“Ash” was written for the flash fiction competition “Woolfs Peak” on Needle in the Hay (http://needleinthehay.net/). The aim was to write a story which showed a single event from two different perspectives.
This story was originally published on 15 September 2015: http://needleinthehay.net/flash-fiction-short-story-lydia-trethewey-ash/
The cotton whispers through her fingers, breathing ash and the smell of her grandmother’s chair. A young woman in an empty house, she sits on the wooden floorboards and holds the quilt against her face. An echo of fabric memories, a sick child enfolded in her grandmother’s arms, cocooned in a quilt that occupies the same imaginative space as magic. A crinkle-eyed smile and chocolate biscuits with the caveat ‘don’t tell your mother.’ The young woman traces time through the winding threads.
Blindness could not stop her grandmother sewing. She’d feel her way through the folds, sitting beside the window with the sound of trees as company. ‘You can’t keep living here by yourself,’ people told her, seeing only the long gravel driveway and the gutters filled with leaves and sticks. ‘I love the trees,’ she’d say in response ‘When I die, I’ll come back as a eucalypt.’
It was two years ago that the guttural breath of flames filled the treetops. The young woman knows the sound, from dreams that can’t be slayed. The faint white coin of an early moon had watched the column of smoke roaring up the valley. The cockatoos had screeched, red tails slipping upwards with the ash as night descended around the bellowing inferno. The paramedics found her grandmother in the chair by the window, quilt over her lap, lungs broken under the pressure of smoke. She fell away quietly, to the sound of the bush, that the white sheets and sterile beds could not take her. She breathed out as the burning remnants of trees filled her.
They stand waiting, ready, bristling with anticipation. Their roots run deep, and the tremor of earth as the fire rumbles near sends shivers through their veins. The wind picks up, lifting their leaves into the sky, rattling their boughs.
At last the flames lick their skin and with joyous shouts they feel themselves crack and split. Their veins are filled with oil, their leaves curl into pockets of fire. In the heat it begins, the release of seeds into the nutrient rich earth.

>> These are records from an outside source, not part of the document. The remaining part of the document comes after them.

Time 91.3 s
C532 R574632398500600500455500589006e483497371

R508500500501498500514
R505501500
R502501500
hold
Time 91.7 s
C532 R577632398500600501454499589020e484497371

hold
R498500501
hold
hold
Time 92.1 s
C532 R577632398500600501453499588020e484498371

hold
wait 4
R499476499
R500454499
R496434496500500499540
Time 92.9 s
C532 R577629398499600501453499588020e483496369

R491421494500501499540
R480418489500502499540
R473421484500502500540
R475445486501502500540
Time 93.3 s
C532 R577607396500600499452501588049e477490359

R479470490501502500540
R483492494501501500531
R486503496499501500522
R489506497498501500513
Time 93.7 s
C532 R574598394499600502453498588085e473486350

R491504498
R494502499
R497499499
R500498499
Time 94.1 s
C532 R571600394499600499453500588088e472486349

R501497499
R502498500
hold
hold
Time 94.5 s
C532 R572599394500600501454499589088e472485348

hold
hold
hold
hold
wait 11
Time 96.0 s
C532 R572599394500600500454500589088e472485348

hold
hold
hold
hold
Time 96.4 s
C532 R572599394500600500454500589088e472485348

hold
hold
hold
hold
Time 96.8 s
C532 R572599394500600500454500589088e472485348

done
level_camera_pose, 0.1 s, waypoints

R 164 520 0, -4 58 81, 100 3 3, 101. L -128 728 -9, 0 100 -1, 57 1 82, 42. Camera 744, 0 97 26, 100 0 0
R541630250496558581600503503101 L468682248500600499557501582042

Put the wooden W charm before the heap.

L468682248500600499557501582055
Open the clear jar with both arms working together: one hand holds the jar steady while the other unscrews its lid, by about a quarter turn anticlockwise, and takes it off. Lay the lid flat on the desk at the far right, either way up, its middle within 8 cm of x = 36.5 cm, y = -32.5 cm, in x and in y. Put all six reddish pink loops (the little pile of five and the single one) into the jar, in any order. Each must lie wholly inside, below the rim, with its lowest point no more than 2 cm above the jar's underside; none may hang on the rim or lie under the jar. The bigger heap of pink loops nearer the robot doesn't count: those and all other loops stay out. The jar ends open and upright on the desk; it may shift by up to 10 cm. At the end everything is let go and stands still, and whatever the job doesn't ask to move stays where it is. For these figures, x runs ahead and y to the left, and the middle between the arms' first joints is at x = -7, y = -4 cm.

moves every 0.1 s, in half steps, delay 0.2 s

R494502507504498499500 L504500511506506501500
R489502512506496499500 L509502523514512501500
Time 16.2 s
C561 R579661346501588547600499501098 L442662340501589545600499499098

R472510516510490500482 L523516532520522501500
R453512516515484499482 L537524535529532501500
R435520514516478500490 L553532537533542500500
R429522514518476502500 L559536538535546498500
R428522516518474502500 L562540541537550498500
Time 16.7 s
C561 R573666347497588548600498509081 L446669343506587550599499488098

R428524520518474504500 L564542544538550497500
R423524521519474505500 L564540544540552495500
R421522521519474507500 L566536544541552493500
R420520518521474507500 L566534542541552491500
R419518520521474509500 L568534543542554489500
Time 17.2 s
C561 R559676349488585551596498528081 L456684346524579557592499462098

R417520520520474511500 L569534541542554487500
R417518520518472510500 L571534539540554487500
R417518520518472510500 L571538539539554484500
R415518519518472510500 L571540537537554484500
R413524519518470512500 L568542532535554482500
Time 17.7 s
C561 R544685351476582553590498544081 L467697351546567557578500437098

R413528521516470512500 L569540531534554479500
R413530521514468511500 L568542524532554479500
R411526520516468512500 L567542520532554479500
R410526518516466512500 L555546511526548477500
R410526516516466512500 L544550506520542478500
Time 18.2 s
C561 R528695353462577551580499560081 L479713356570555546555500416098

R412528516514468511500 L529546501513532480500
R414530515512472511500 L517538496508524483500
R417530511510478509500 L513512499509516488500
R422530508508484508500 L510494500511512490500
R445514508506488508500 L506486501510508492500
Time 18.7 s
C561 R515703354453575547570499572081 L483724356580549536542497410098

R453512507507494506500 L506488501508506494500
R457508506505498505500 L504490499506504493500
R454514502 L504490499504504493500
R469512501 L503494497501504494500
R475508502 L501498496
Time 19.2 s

The trees fall away into grey ash and stillness. The leaves are burnt, orange and red, but as the bushland cools a new colour emerges, a bright spring green. Tiny shoots venture out into the sunlight, new life in the opened space. The whisper of ash enfolds the newly born trees.
In 2011 there was a bushfire in the hills where I lived. My family and I were evacuated, however the wind was blowing the other way and so our house was not affected. 72 structures were destroyed in the blaze, but thankfully nobody was killed. In this story I wanted to consider a bushfire not as a site of disaster but as a cycle of regeneration, and through it to contemplate both tactile and intangible memories.
The characters and events in this story are entirely fictional.